Thanks for articulating this very clearly Faidon! More inline...
On Thu, Jan 28, 2016 at 3:11 AM, Faidon Liambotis faidon@wikimedia.org wrote:
On Fri, Jan 22, 2016 at 02:30:22PM -0800, Rob Lanphier wrote:
Ultimately, WMF TechOps has correctly blocked a lot of software making it to the Wikimedia cluster that hasn't been through the RFC process, even though they themselves weren't entirely clear about the scope. Wikimedia Foundation leadership has an (unfortunately) long history of being
unclear
about the scope. I share the blame for this. This is my attempt to clarify.
This is true, although the word "blocked" is perhaps a bit strong.
We generally prefer large architectural changes to be discussed with a wider group across the movement, than just us and the person or team that proposed them. [ArchCom seems to be more diverse than Ops, and
probably better than leaving it up to Ops to keep organic growth under
control] That said, there have been important deployments that have bypassed the RfC process entirely (including proposals that resulted into staffed WMF teams) and others that did go via the RfC process, but the resulting feedback wasn't incorporated into the final design (for various reasons).

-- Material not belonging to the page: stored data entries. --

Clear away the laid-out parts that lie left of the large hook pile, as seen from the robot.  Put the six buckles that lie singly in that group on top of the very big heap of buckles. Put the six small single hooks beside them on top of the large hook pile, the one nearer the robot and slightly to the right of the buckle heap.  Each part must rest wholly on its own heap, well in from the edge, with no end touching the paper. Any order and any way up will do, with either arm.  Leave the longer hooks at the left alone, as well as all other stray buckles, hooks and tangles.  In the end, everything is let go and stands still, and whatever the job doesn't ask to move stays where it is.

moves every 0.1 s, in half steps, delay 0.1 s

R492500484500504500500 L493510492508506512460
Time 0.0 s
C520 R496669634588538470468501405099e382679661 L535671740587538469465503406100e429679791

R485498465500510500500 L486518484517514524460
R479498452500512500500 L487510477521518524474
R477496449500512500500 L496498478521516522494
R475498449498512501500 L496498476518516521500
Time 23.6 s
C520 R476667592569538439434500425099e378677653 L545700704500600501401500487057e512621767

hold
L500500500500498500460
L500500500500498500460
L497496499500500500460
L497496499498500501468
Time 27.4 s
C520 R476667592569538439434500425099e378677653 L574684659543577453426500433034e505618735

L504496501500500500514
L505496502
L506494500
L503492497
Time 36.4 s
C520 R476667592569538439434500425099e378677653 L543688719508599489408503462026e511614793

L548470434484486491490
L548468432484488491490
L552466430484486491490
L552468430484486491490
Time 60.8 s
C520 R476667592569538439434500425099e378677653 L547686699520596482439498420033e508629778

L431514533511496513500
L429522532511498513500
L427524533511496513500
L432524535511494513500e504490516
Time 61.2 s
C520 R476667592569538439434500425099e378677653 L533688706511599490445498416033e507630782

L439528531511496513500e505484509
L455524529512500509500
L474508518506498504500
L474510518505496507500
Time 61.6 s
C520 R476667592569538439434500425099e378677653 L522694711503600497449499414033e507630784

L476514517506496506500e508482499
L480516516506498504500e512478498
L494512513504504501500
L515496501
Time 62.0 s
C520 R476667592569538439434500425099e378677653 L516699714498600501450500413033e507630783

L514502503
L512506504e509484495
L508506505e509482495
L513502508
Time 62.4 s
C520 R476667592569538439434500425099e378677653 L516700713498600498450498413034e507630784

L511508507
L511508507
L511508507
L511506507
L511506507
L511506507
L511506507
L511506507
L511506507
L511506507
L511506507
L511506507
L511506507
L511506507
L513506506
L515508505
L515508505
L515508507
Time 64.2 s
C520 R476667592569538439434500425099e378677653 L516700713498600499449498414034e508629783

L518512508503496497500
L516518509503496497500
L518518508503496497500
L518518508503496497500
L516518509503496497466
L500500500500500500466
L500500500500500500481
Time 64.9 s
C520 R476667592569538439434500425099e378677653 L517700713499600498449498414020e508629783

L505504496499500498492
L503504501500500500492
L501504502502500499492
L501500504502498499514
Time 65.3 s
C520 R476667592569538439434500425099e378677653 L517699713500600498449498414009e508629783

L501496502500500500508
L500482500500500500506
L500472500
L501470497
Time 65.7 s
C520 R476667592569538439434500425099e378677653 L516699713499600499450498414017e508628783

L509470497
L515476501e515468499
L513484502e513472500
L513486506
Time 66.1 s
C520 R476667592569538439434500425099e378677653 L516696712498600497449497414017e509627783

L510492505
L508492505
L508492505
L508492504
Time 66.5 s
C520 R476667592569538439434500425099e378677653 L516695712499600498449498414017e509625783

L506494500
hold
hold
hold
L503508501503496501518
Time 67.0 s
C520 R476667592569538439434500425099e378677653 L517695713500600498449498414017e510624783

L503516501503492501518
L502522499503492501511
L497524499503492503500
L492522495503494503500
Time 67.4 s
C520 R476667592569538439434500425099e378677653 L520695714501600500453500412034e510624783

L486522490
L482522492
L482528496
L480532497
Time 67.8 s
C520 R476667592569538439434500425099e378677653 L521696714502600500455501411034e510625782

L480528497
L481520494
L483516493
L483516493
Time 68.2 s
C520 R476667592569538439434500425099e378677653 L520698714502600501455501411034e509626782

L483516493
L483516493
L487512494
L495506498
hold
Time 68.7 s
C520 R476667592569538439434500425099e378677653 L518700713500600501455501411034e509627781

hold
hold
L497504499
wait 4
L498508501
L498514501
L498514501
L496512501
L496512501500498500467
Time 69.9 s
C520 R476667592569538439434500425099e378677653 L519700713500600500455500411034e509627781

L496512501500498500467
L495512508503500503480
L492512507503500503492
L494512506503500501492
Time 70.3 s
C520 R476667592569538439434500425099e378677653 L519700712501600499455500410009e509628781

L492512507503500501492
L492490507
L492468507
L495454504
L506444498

I definitely appreciate it when Ops has been a firm stakeholder in this process. Mark unofficially dropped out of ArchCom back in August, which I only recently acknowledged on the ArchCom page https://www.mediawiki.org/wiki/Architecture_committee (sorry!) The remaining ArchCom members have been very good at ensuring that Ops' voice is reflected in the decisions (e.g. the schema change update to the development policy https://www.mediawiki.org/wiki/Development_policy)
It seems reasonable for y'all to object to deployments of code for which consensus isn't clear. We shouldn't expect you to be the police, and you need to be careful about maintaining the trust and goodwill of the broader community (and not seen as an obstacle to progress), but when you see <something> that doesn't look right, a polite note to wikitech-l saying "I'm confused about <something>" would be greatly appreciated.
It's also worth noting that the opposite has happened as well: TechOps
has blocked the production deployment of features that the MediaWiki ArchComm has approved. The fact that an optional feature is considered good enough for the MediaWiki architecture does not mean that it's appropriate for Wikimedia's complex and demanding production environment -- or for being worked on by the Wikimedia Foundation, for that matter.
This is a failure of process we should address. ArchCom shouldn't approve things that don't make sense for our environment.
That said, we want Wikimedia software to improve quickly. We should aspire to incorporate the best elements of the "bold, revert, discuss https://meta.wikimedia.org/wiki/Bold,_revert,_discuss" consensus-building process that serves many of our projects well. We should endeavor to take acceptable risks for things that are easily reversible, and only challenge those risks where the consequences of failure aren't clearly understood and/or disproportionately fall on the wrong people.
This is especially true given that ArchComm really has absolutely no say
in resourcing and a given feature may not have secured funding (people, hardware etc.)
Awww....you're mail was so great, and then you ended with this! Are you saying that the only real power in this world belongs to people with control of the money?